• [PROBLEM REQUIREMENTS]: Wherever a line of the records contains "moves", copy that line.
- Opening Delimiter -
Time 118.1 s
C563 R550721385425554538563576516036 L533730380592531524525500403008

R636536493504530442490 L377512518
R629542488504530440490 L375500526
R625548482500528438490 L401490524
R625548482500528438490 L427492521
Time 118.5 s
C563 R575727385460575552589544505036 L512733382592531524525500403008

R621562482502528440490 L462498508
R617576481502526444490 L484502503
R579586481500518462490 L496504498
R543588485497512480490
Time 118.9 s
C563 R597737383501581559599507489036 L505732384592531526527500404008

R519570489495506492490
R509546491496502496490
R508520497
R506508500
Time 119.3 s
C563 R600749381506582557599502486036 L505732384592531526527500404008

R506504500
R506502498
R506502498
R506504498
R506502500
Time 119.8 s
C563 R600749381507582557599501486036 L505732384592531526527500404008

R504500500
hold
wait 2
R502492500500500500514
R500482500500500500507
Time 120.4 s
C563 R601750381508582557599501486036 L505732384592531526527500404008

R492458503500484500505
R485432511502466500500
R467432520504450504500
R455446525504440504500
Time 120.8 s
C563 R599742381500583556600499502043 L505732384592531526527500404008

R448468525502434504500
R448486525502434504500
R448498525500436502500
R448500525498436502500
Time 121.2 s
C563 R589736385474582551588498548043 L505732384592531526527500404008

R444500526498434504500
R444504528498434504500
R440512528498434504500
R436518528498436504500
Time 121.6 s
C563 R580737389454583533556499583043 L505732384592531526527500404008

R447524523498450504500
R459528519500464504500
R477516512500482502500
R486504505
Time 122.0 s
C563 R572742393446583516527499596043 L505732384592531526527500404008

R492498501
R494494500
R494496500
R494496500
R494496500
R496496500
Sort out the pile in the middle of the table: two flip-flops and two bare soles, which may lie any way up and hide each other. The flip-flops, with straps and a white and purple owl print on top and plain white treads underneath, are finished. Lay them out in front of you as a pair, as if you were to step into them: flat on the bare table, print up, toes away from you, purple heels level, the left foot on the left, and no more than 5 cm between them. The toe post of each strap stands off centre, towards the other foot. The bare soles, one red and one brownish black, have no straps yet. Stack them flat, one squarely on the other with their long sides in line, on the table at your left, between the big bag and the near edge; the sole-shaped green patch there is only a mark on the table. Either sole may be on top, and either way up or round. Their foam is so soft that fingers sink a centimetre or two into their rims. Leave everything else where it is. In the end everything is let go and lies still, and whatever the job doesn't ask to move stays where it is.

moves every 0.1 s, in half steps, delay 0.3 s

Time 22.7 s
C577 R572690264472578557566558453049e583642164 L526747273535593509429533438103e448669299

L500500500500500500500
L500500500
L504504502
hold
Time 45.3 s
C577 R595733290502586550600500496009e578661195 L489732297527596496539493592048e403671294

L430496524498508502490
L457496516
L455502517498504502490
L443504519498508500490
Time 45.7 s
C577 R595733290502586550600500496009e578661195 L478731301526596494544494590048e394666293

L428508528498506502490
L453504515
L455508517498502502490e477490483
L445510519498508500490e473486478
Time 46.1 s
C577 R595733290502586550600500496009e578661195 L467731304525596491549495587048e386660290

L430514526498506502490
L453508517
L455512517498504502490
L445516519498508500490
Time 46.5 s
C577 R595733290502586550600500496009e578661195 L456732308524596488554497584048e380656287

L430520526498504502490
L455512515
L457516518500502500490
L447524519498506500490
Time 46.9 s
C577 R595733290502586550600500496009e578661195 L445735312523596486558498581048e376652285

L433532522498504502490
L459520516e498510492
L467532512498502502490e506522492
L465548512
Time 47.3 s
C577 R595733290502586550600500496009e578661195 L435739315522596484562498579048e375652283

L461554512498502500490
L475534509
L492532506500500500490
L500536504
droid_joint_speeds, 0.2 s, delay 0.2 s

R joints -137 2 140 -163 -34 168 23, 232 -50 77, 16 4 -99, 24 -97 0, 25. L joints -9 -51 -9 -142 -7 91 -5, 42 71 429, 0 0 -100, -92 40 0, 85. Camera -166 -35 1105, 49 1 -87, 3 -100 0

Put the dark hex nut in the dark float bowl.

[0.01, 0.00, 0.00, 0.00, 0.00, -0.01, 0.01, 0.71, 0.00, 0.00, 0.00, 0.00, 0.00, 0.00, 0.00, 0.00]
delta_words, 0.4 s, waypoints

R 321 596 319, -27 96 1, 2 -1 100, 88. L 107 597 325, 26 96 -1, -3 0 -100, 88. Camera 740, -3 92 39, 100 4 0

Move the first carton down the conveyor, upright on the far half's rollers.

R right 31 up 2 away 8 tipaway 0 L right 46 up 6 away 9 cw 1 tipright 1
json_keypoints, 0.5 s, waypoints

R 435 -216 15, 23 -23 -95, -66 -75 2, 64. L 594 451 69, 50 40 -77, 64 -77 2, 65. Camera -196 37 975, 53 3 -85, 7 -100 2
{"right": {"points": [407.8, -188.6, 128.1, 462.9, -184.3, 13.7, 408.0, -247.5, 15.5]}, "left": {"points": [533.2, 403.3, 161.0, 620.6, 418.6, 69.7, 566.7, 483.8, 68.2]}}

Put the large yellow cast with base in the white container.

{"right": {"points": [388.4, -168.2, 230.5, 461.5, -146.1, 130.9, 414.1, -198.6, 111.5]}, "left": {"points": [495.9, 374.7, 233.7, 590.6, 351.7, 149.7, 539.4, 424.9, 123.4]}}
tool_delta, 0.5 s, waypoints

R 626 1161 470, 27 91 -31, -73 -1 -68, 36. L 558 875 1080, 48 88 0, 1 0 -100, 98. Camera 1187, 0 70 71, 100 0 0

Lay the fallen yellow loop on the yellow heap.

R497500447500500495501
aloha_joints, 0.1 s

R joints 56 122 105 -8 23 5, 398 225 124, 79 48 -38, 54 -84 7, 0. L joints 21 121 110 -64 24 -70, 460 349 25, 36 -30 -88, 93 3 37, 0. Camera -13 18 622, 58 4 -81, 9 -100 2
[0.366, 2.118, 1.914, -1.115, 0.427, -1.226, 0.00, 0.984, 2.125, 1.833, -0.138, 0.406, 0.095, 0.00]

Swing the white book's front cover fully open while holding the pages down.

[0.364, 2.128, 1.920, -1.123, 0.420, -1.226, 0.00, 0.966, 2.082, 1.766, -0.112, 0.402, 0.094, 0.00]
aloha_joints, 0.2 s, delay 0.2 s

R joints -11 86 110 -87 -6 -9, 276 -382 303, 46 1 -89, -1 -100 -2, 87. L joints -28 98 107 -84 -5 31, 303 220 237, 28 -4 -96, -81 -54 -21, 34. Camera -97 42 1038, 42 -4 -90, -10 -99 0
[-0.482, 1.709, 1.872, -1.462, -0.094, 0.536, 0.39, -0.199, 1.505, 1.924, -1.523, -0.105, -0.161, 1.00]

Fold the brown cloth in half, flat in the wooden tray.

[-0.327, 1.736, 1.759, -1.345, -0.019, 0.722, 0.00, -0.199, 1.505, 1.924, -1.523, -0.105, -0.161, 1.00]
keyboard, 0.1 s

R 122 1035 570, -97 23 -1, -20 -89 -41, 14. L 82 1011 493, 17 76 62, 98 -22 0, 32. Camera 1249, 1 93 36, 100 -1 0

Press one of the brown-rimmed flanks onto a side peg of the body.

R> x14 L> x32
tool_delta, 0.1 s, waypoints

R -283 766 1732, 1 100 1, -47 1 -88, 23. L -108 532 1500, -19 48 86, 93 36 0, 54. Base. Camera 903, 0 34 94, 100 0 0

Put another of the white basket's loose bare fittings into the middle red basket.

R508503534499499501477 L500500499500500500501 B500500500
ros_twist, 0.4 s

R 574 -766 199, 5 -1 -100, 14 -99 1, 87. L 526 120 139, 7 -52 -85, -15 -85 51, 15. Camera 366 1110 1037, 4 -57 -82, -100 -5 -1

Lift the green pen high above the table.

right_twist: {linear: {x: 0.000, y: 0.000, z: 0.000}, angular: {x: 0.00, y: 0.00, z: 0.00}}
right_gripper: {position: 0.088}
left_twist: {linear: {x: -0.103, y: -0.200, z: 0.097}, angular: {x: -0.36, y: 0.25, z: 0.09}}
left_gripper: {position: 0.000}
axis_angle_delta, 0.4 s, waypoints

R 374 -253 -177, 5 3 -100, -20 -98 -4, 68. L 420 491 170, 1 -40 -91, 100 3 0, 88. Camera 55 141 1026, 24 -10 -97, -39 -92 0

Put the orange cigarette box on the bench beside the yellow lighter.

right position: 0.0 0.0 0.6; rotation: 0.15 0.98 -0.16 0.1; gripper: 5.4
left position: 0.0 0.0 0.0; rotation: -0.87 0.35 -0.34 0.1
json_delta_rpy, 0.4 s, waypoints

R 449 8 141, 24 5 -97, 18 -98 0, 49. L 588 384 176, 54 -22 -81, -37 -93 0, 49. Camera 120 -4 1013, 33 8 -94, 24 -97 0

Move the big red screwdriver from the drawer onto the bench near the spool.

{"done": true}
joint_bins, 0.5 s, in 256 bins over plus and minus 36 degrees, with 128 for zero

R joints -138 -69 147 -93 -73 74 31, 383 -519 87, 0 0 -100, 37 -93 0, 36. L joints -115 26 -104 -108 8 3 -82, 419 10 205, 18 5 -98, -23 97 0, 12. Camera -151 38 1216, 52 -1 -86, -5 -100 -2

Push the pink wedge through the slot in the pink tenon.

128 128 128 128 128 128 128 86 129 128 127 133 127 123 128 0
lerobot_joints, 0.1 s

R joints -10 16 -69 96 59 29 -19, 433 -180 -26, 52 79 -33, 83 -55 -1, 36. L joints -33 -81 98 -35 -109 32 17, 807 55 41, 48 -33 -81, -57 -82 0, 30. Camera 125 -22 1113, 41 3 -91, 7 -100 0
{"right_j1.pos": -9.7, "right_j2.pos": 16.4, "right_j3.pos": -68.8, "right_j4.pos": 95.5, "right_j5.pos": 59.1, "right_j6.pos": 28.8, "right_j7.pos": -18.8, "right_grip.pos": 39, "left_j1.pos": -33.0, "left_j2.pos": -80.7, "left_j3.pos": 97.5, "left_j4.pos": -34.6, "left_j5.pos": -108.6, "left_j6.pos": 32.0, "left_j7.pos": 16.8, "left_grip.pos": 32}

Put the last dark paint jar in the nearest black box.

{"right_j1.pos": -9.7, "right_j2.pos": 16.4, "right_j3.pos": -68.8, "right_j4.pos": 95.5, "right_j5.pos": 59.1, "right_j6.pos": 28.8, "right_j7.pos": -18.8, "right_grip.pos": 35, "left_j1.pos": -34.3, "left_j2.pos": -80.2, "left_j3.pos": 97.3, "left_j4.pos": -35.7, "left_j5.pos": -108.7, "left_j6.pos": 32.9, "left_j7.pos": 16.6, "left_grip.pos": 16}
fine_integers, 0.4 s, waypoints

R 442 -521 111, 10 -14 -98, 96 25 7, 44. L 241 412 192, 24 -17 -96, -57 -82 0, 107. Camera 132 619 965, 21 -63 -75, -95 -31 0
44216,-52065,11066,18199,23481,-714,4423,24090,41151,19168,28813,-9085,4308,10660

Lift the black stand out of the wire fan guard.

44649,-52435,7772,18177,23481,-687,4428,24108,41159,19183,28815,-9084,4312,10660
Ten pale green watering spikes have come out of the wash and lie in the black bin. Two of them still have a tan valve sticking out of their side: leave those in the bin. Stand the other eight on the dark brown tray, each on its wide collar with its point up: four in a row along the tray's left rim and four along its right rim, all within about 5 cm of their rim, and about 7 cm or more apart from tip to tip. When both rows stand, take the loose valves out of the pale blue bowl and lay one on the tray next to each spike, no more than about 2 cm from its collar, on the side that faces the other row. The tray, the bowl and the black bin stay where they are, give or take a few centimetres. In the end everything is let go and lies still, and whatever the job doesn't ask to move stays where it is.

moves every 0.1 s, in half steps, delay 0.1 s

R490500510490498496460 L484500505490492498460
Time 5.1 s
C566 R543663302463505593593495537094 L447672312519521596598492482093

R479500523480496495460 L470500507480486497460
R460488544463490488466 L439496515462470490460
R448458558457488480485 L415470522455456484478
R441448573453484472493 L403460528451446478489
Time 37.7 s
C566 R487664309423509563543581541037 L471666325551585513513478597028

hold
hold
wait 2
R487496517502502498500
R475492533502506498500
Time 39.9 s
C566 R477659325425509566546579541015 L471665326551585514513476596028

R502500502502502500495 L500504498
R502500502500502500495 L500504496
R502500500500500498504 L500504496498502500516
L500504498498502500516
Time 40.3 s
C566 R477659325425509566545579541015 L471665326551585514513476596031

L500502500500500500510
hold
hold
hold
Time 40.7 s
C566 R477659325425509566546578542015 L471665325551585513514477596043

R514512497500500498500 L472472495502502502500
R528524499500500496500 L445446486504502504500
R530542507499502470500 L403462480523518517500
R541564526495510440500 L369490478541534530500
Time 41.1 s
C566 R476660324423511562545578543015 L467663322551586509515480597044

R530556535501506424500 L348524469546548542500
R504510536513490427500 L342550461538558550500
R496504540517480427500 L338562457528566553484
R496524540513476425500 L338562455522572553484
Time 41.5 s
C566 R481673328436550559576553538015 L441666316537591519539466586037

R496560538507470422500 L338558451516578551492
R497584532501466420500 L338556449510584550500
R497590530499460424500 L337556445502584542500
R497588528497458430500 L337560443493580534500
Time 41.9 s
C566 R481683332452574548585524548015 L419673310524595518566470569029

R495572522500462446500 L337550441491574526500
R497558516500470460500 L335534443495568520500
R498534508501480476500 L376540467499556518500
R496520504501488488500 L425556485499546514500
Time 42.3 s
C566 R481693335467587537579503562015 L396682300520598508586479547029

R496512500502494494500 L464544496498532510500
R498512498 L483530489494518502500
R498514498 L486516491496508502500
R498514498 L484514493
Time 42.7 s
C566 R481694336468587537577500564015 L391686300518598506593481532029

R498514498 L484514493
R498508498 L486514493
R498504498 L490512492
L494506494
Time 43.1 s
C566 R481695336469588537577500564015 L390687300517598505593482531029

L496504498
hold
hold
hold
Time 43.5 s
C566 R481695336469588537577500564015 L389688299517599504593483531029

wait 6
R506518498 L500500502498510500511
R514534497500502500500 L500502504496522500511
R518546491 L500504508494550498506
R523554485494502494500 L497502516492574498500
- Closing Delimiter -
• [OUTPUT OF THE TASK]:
moves every 0.1 s, in half steps, delay 0.3 s
moves every 0.1 s, in half steps, delay 0.1 s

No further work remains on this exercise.